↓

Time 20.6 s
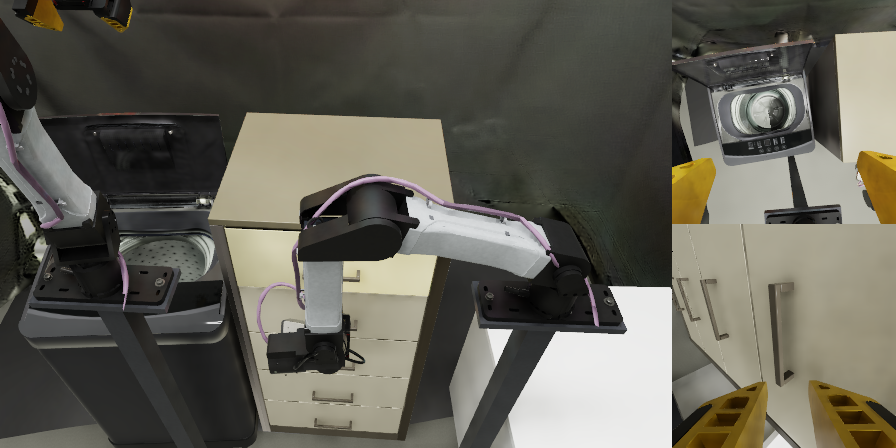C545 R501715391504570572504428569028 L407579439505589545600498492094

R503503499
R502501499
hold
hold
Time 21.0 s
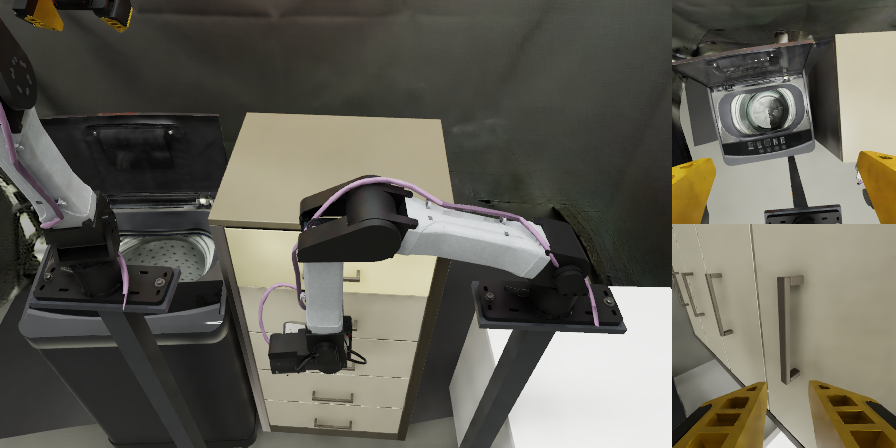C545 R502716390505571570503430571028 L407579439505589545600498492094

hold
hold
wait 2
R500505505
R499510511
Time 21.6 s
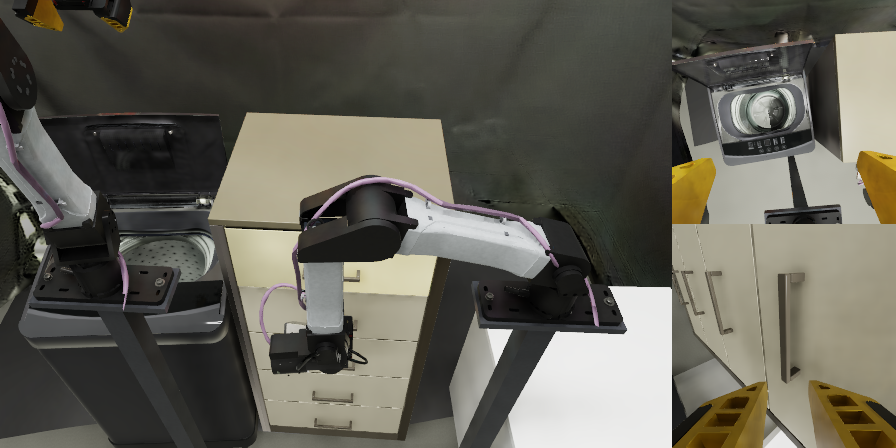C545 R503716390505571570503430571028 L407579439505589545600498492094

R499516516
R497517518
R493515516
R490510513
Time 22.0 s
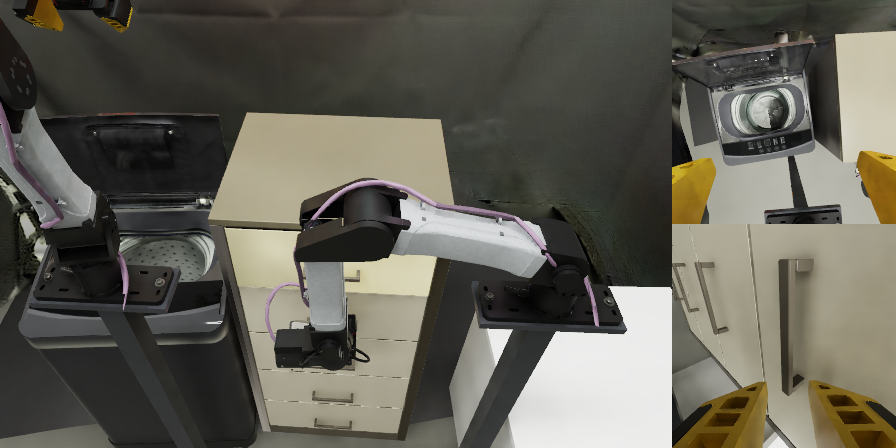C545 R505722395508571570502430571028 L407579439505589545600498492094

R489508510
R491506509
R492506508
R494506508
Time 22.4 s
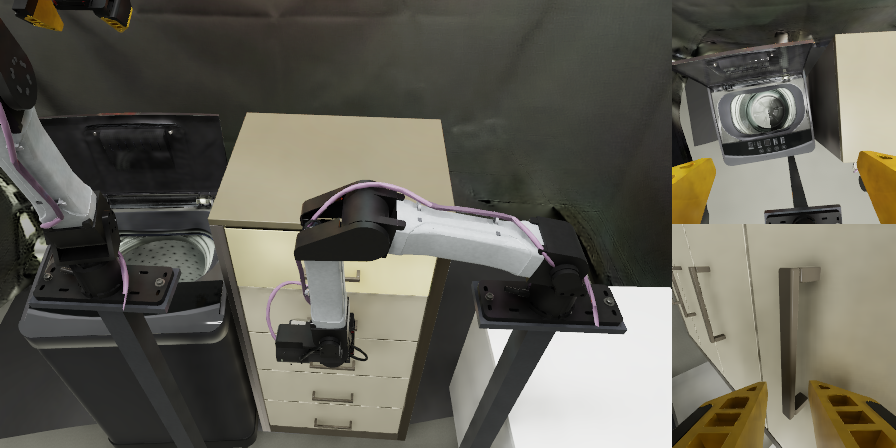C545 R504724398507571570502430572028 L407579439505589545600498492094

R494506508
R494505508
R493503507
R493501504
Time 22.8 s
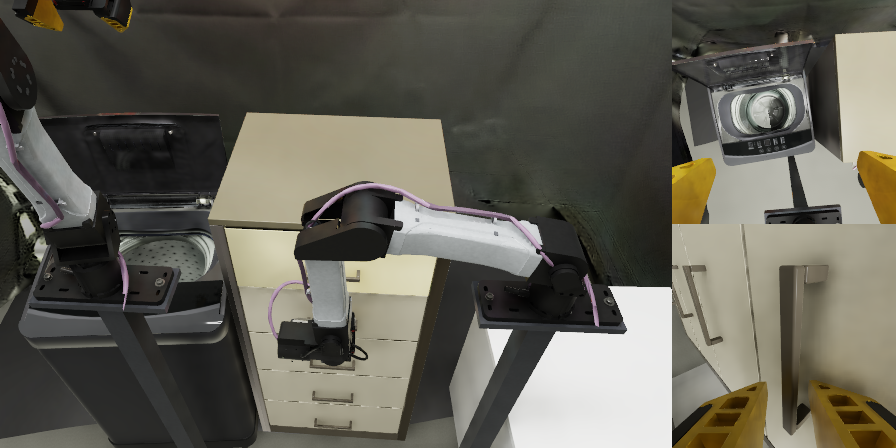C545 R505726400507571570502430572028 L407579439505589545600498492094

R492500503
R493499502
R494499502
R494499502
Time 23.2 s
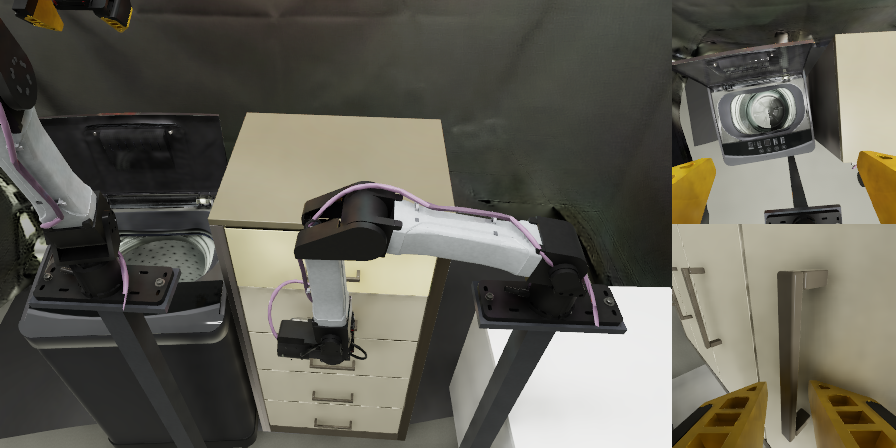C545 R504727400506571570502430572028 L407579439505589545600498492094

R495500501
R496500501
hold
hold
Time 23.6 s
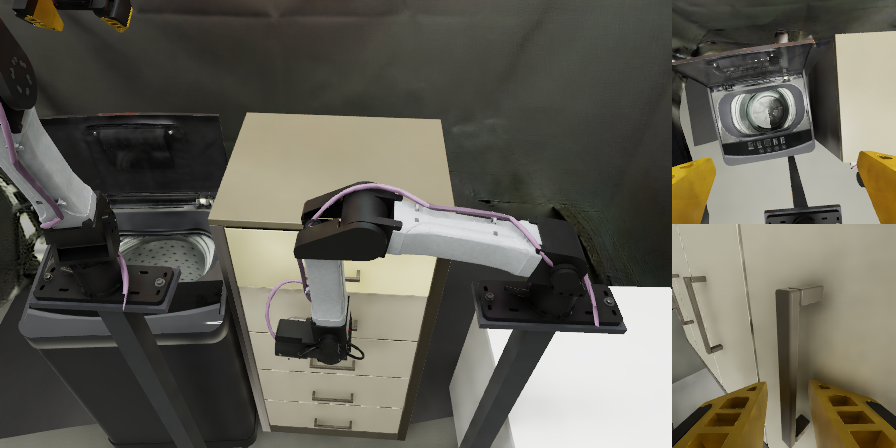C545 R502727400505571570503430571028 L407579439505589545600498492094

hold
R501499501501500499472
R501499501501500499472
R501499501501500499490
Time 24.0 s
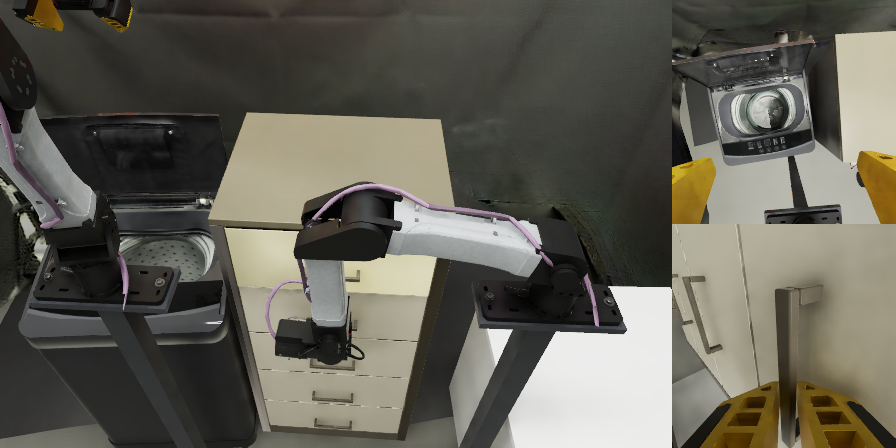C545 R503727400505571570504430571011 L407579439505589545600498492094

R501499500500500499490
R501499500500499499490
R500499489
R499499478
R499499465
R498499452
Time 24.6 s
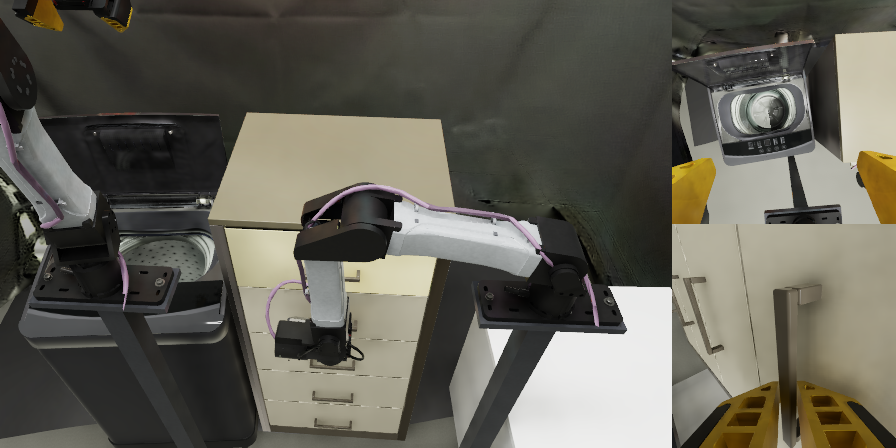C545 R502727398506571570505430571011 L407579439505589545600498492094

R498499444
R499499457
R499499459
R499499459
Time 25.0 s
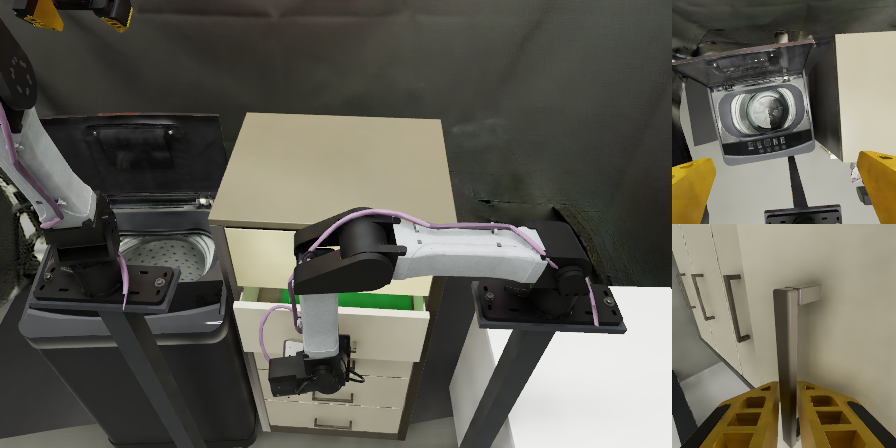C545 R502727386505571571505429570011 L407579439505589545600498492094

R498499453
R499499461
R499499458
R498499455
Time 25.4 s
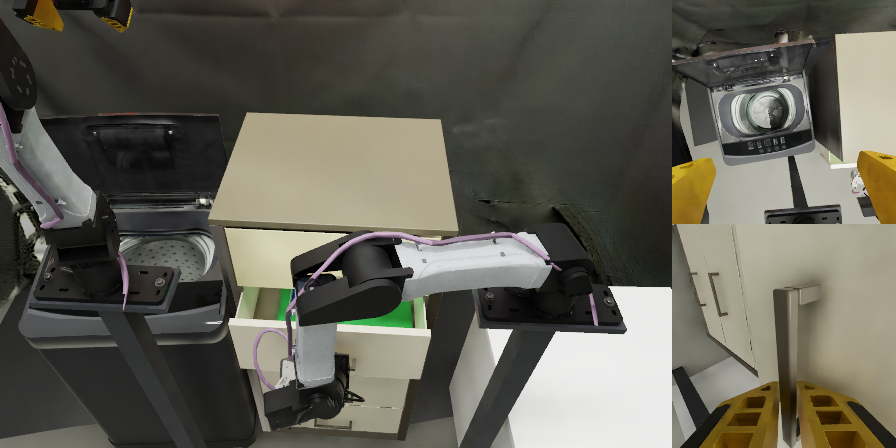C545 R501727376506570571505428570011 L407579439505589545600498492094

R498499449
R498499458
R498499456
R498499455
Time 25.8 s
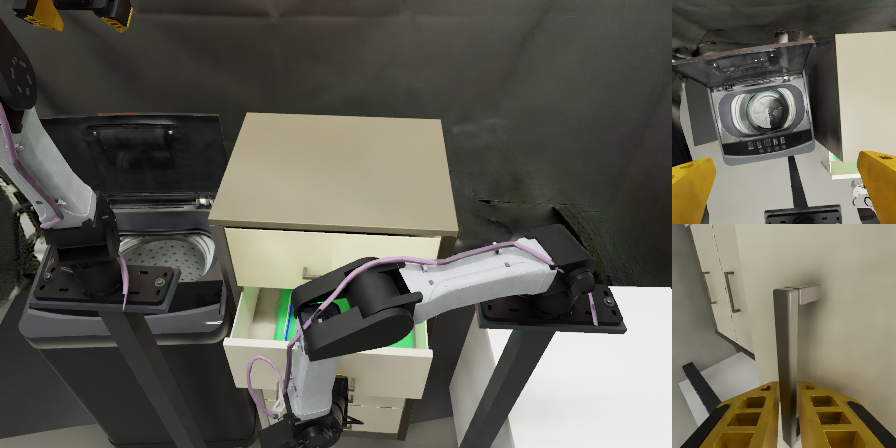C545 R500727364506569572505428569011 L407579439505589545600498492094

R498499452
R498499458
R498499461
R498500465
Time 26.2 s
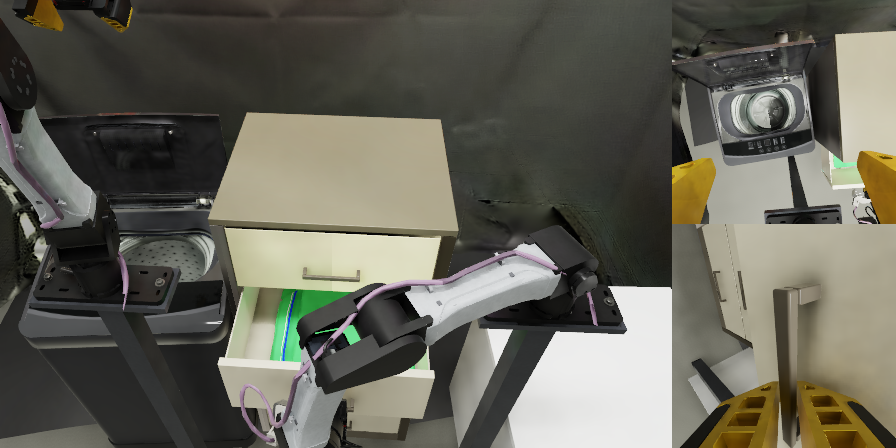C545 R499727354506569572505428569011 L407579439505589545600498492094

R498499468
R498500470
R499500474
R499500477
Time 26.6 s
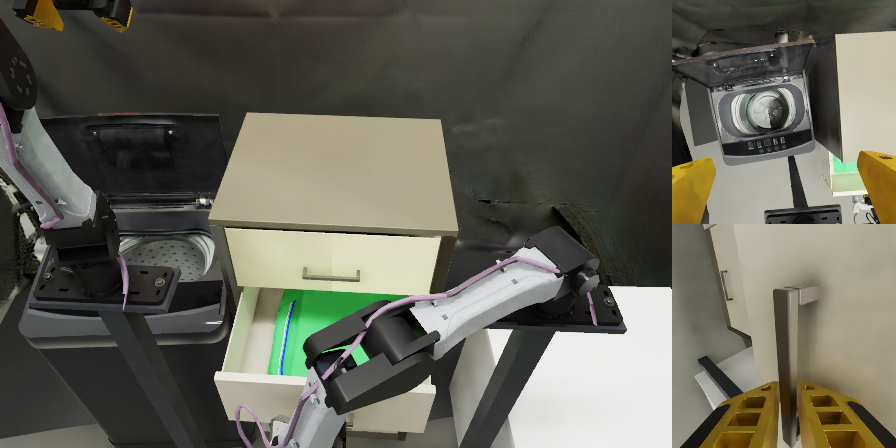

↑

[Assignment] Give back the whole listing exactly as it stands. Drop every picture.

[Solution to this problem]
Time 20.6 s
C545 R501715391504570572504428569028 L407579439505589545600498492094

R503503499
R502501499
hold
hold
Time 21.0 s
C545 R502716390505571570503430571028 L407579439505589545600498492094

hold
hold
wait 2
R500505505
R499510511
Time 21.6 s
C545 R503716390505571570503430571028 L407579439505589545600498492094

R499516516
R497517518
R493515516
R490510513
Time 22.0 s
C545 R505722395508571570502430571028 L407579439505589545600498492094

R489508510
R491506509
R492506508
R494506508
Time 22.4 s
C545 R504724398507571570502430572028 L407579439505589545600498492094

R494506508
R494505508
R493503507
R493501504
Time 22.8 s
C545 R505726400507571570502430572028 L407579439505589545600498492094

R492500503
R493499502
R494499502
R494499502
Time 23.2 s
C545 R504727400506571570502430572028 L407579439505589545600498492094

R495500501
R496500501
hold
hold
Time 23.6 s
C545 R502727400505571570503430571028 L407579439505589545600498492094

hold
R501499501501500499472
R501499501501500499472
R501499501501500499490
Time 24.0 s
C545 R503727400505571570504430571011 L407579439505589545600498492094

R501499500500500499490
R501499500500499499490
R500499489
R499499478
R499499465
R498499452
Time 24.6 s
C545 R502727398506571570505430571011 L407579439505589545600498492094

R498499444
R499499457
R499499459
R499499459
Time 25.0 s
C545 R502727386505571571505429570011 L407579439505589545600498492094

R498499453
R499499461
R499499458
R498499455
Time 25.4 s
C545 R501727376506570571505428570011 L407579439505589545600498492094

R498499449
R498499458
R498499456
R498499455
Time 25.8 s
C545 R500727364506569572505428569011 L407579439505589545600498492094

R498499452
R498499458
R498499461
R498500465
Time 26.2 s
C545 R499727354506569572505428569011 L407579439505589545600498492094

R498499468
R498500470
R499500474
R499500477
Time 26.6 s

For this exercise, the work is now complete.